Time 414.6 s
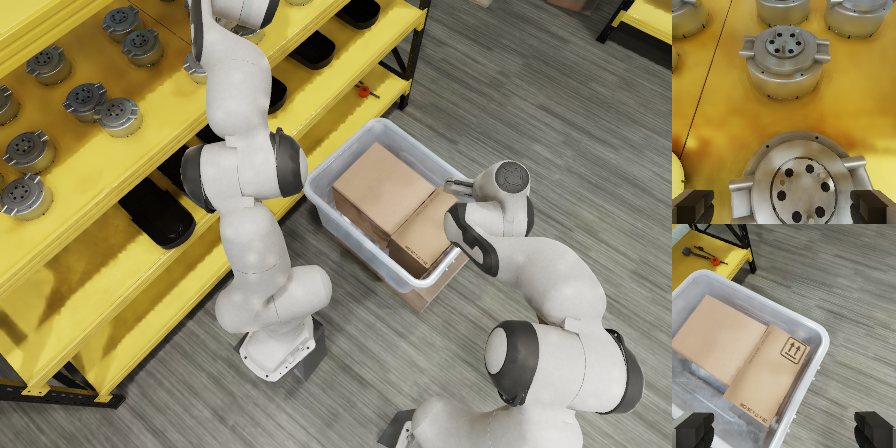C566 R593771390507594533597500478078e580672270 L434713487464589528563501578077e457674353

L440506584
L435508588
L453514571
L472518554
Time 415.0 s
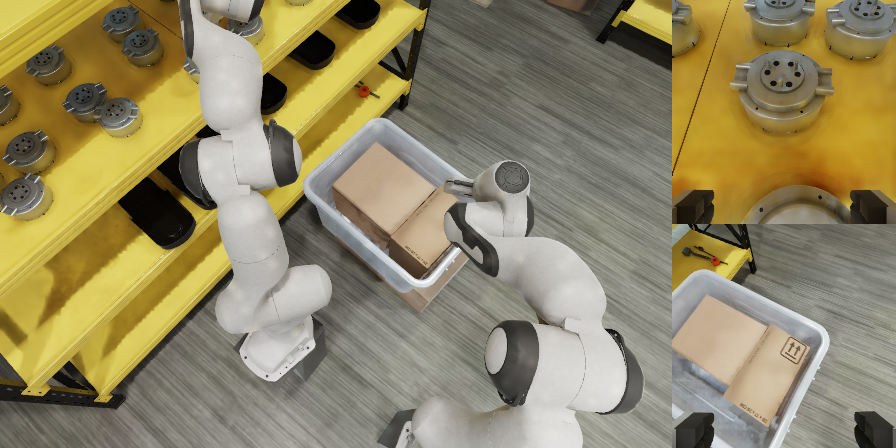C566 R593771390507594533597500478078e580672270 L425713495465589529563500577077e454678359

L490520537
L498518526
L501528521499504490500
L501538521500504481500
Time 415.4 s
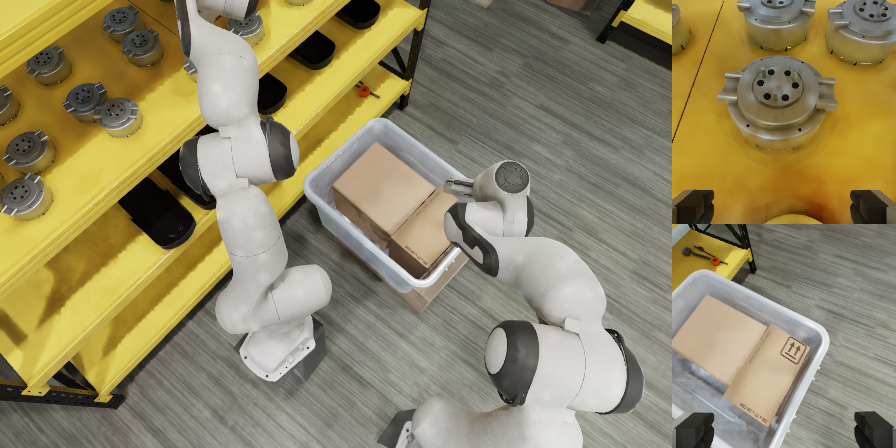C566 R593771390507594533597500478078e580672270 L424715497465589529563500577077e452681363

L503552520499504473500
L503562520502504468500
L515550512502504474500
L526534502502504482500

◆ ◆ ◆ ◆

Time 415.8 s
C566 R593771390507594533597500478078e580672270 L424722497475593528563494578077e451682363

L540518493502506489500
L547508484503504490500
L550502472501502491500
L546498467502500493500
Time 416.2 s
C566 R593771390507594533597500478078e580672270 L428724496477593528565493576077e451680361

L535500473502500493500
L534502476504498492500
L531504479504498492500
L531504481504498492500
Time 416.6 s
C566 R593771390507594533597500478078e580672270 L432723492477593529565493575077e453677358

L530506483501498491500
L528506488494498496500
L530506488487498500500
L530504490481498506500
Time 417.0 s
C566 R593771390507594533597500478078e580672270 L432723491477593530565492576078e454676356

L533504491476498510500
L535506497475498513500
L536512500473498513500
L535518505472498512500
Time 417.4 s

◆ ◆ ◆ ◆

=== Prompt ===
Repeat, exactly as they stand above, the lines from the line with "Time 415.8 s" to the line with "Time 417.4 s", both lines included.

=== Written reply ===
Time 415.8 s
C566 R593771390507594533597500478078e580672270 L424722497475593528563494578077e451682363

L540518493502506489500
L547508484503504490500
L550502472501502491500
L546498467502500493500
Time 416.2 s
C566 R593771390507594533597500478078e580672270 L428724496477593528565493576077e451680361

L535500473502500493500
L534502476504498492500
L531504479504498492500
L531504481504498492500
Time 416.6 s
C566 R593771390507594533597500478078e580672270 L432723492477593529565493575077e453677358

L530506483501498491500
L528506488494498496500
L530506488487498500500
L530504490481498506500
Time 417.0 s
C566 R593771390507594533597500478078e580672270 L432723491477593530565492576078e454676356

L533504491476498510500
L535506497475498513500
L536512500473498513500
L535518505472498512500
Time 417.4 s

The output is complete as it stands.